Using Psyco to speed up python execution to the same level as the compilation language, psycopython
This article describes how to use Psyco to speed up python execution to the same level as the compilation language. The specific implementation method is as follows:
1. Install PsycoIt has two installation methods: source code and binary code:
If you use the source code for installation, you need to call the python setup. py install command in the source code directory to compile and generate the psyco sub-directory, and then copy the sub-directory to the site-packages directory of python.
If you use the binary code method to install, download the appropriate binary file according to the python and psyco version table in the URL list, decompress the package to generate a psyco-1.x directory, copy the entire psyco directory under this directory to the site-packages directory of python.
Ii. Instructions for useAdd the following two sentences before the source file for efficiency optimization:
Copy codeThe Code is as follows: import psyco
Psyco. full ()
In addition, you can use psyco. profile () to analyze large programs to determine which functions are most worth compiling.
The psyco. log () function is used to record information obtained by profile ().

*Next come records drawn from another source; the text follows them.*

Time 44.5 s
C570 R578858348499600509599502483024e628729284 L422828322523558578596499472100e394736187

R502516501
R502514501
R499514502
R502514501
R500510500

It can be run more quickly next time.
Psyco. bind (myfunc) specifies that the function myfunc can be compiled to achieve more refined control than full.
Psyco. proxy (f) creates a new function whose code is compiled by f to obtain the binary code.
Iii. Example:
The psyco_test.py file code is as follows:
Copy codeThe Code is as follows :#! /Usr/bin/python
# Filename: psyco_test.py
Import math, timeit, psyco
Def TestA ():
Res, loopcnt = 0.0, 100
For I in range (loopcnt ):
For j in range (loopcnt ):
For k in range (loopcnt ):
Res = res + math. sin (I + j + k)
If _ name _ = '_ main __':
TestB = psyco. proxy (TestA)
Ta = timeit. Timer ("TestA ()", "from _ main _ import TestA ")
Tb = timeit. Timer ("TestB ()", "from _ main _ import TestB ")
Print ("TestA (): %. 2fs" % (ta. timeit (10 )))
Print ("TestB (): %. 2fs" % (tb. timeit (10 )))
The running result is as follows:
Copy codeThe Code is as follows: jobin @ jobin-desktop :~ /Work/python/psyco $ python psyco_test.py
TestA (): 4.41 s
TestB (): 1.63 s
The execution speed of functions processed by psyco is about 4 times faster, similar to what the author claims.
I hope this article will help you with Python programming.
Which of Ruby and Python processes faster?
Well. Some people say ruby is faster. It's just fast development. Some people say python is faster. Ruby is developing later, and in some cases it is indeed faster than python. However, python is written in C at the underlying layer. Its script execution efficiency is quite high. These gaps are negligible.
Therefore, the speed of a program depends first on the algorithm. You can test the execution speed. Ruby is indeed developing fast in some fields. For example, the famous ruby on rail. And some ruby testing tools. There are also several well-known python programs, although not that epoch-making. But it is enough. In general, there are more python users and more supported libraries.
Python used to have a psyco optimization library and then converted it to pypy. However, the old version of psyco is easier to use. After that, the python speed is greatly improved. It's hard to say it's better than ruby. In specific fields, the optimization is obvious.
At the beginning, I chose ruby or python, but I still spent some time investigating it. In the end, ruby is somewhat "primitive", which is not open and flexible enough.
Language is a carrier used to express the ideas of programmers. In this regard, I feel that python is more powerful. Strong expressiveness. It is more suitable for me at that time. So I finally chose python.
The script language can be run only by the interpreter. Why can Python be used to write Pypy, which is more efficient than CPython?
However, since C is too close to the underlying layer, the JIT interpreter has many restrictions. (For example, No 64-bit JIT interpreter can be implemented by Psyco until the project dies.) Pypy is another way of thinking. It first implements a Python subset (note that it is not a complete python), called RPython. Then, we use RPython to implement the Python JIT interpreter. This RPython itself does not rely on the runtime interpreter, but is directly translated into C code (in fact, it can be translated into multiple types of target code, such as Java and C #) before compilation, essentially, it is a compilation language. Therefore, programs written in RPython will eventually be compiled with the code at the cost, which is essentially different from those written in C. Thanks to the powerful optimization capabilities of RPython, the final compilation result of RPython is basically equivalent to the efficiency of Direct Writing in C. The JIT interpreter implemented by this program is naturally not slow. The JIT Technology ensures the Efficiency Improvement of the Python program running on this interpreter.